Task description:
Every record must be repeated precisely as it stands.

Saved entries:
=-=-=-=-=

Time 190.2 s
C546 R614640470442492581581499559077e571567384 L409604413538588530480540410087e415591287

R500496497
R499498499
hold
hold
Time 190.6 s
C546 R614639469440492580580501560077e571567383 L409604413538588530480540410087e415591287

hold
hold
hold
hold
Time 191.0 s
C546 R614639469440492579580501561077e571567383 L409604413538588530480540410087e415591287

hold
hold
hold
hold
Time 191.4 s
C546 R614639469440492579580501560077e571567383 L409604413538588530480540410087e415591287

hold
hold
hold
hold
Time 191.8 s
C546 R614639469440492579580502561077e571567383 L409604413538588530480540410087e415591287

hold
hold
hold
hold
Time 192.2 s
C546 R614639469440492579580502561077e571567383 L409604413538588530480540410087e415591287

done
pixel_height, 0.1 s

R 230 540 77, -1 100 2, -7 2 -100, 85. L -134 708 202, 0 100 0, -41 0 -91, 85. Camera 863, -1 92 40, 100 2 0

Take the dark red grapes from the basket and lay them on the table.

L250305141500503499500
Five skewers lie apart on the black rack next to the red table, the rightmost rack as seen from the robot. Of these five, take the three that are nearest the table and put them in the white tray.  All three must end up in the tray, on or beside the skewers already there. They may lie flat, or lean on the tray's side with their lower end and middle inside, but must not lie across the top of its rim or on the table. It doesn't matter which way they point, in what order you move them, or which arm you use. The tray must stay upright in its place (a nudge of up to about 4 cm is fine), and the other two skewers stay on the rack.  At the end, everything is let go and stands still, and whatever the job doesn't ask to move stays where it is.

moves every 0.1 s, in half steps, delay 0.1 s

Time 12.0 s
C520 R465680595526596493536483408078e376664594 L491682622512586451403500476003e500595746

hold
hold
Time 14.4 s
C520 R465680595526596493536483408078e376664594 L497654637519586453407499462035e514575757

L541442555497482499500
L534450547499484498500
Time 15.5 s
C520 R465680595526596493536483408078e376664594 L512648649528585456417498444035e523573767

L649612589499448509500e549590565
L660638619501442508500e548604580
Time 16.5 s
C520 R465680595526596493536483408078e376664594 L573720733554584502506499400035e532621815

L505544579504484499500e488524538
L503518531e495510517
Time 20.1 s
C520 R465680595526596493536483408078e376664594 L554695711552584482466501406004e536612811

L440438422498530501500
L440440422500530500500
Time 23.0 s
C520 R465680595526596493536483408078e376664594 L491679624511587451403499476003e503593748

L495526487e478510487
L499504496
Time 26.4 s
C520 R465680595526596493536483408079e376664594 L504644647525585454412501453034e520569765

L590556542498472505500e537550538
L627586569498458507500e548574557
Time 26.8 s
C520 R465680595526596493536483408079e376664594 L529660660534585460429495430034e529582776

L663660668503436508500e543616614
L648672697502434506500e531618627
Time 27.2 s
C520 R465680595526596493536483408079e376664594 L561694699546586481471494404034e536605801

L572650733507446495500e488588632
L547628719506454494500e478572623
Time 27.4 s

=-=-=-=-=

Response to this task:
Time 190.2 s
C546 R614640470442492581581499559077e571567384 L409604413538588530480540410087e415591287

R500496497
R499498499
hold
hold
Time 190.6 s
C546 R614639469440492580580501560077e571567383 L409604413538588530480540410087e415591287

hold
hold
hold
hold
Time 191.0 s
C546 R614639469440492579580501561077e571567383 L409604413538588530480540410087e415591287

hold
hold
hold
hold
Time 191.4 s
C546 R614639469440492579580501560077e571567383 L409604413538588530480540410087e415591287

hold
hold
hold
hold
Time 191.8 s
C546 R614639469440492579580502561077e571567383 L409604413538588530480540410087e415591287

hold
hold
hold
hold
Time 192.2 s
C546 R614639469440492579580502561077e571567383 L409604413538588530480540410087e415591287

done
pixel_height, 0.1 s

R 230 540 77, -1 100 2, -7 2 -100, 85. L -134 708 202, 0 100 0, -41 0 -91, 85. Camera 863, -1 92 40, 100 2 0

Take the dark red grapes from the basket and lay them on the table.

L250305141500503499500
Five skewers lie apart on the black rack next to the red table, the rightmost rack as seen from the robot. Of these five, take the three that are nearest the table and put them in the white tray.  All three must end up in the tray, on or beside the skewers already there. They may lie flat, or lean on the tray's side with their lower end and middle inside, but must not lie across the top of its rim or on the table. It doesn't matter which way they point, in what order you move them, or which arm you use. The tray must stay upright in its place (a nudge of up to about 4 cm is fine), and the other two skewers stay on the rack.  At the end, everything is let go and stands still, and whatever the job doesn't ask to move stays where it is.

moves every 0.1 s, in half steps, delay 0.1 s

Time 12.0 s
C520 R465680595526596493536483408078e376664594 L491682622512586451403500476003e500595746

hold
hold
Time 14.4 s
C520 R465680595526596493536483408078e376664594 L497654637519586453407499462035e514575757

L541442555497482499500
L534450547499484498500
Time 15.5 s
C520 R465680595526596493536483408078e376664594 L512648649528585456417498444035e523573767

L649612589499448509500e549590565
L660638619501442508500e548604580
Time 16.5 s
C520 R465680595526596493536483408078e376664594 L573720733554584502506499400035e532621815

L505544579504484499500e488524538
L503518531e495510517
Time 20.1 s
C520 R465680595526596493536483408078e376664594 L554695711552584482466501406004e536612811

L440438422498530501500
L440440422500530500500
Time 23.0 s
C520 R465680595526596493536483408078e376664594 L491679624511587451403499476003e503593748

L495526487e478510487
L499504496
Time 26.4 s
C520 R465680595526596493536483408079e376664594 L504644647525585454412501453034e520569765

L590556542498472505500e537550538
L627586569498458507500e548574557
Time 26.8 s
C520 R465680595526596493536483408079e376664594 L529660660534585460429495430034e529582776

L663660668503436508500e543616614
L648672697502434506500e531618627
Time 27.2 s
C520 R465680595526596493536483408079e376664594 L561694699546586481471494404034e536605801

L572650733507446495500e488588632
L547628719506454494500e478572623
Time 27.4 s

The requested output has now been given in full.